Peng Yi-hang is a contemporary artist specializing in conceptual photography. His work explores the essence of the photographic medium, spiritual belief systems, and local cultural phenomena. The resulting images challenge perception and make the invisible visible.
His artistic practice began with the series Midnight Stroll, a meditative nighttime photo series that later evolved into Ghost Park. Over a span of six years, he collected animal statues across Taiwan, photographing them with large-format cameras and long exposures, illuminating them at night with flashlights to breathe ghostly life into them – capturing scenes invisible to the naked eye. In Ghost in the Shell, he portrays museum exhibits of traditional Taiwanese glove puppets in their backstage state, revealing their hidden existence before the performance.

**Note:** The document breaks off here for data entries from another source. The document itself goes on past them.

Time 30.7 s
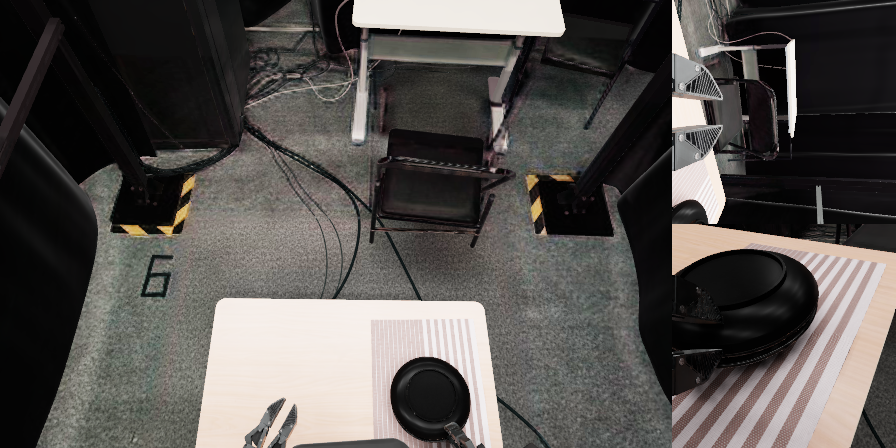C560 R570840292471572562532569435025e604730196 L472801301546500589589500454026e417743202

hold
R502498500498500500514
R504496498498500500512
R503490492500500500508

The series Noise is an experiment in photography without light: digital cameras are placed in sealed boxes, overheat, and produce random signal distortions – an exploration of the question whether photography is possible without light. Picnic and Thanks God reflect his observations of artificial nature and Taiwanese folk beliefs: the former examines landscape simulations and Feng Shui elements in commercial spaces; the latter documents carriers of so-called “ghost chairs,” whose bodies bear the traces of years of religious devotion.
During his international residencies, he expanded his observations to socio-cultural phenomena – as seen in the series The Wall, which depicts precisely trimmed high hedges in front of German villas: symbols of privacy and a strong sense of order.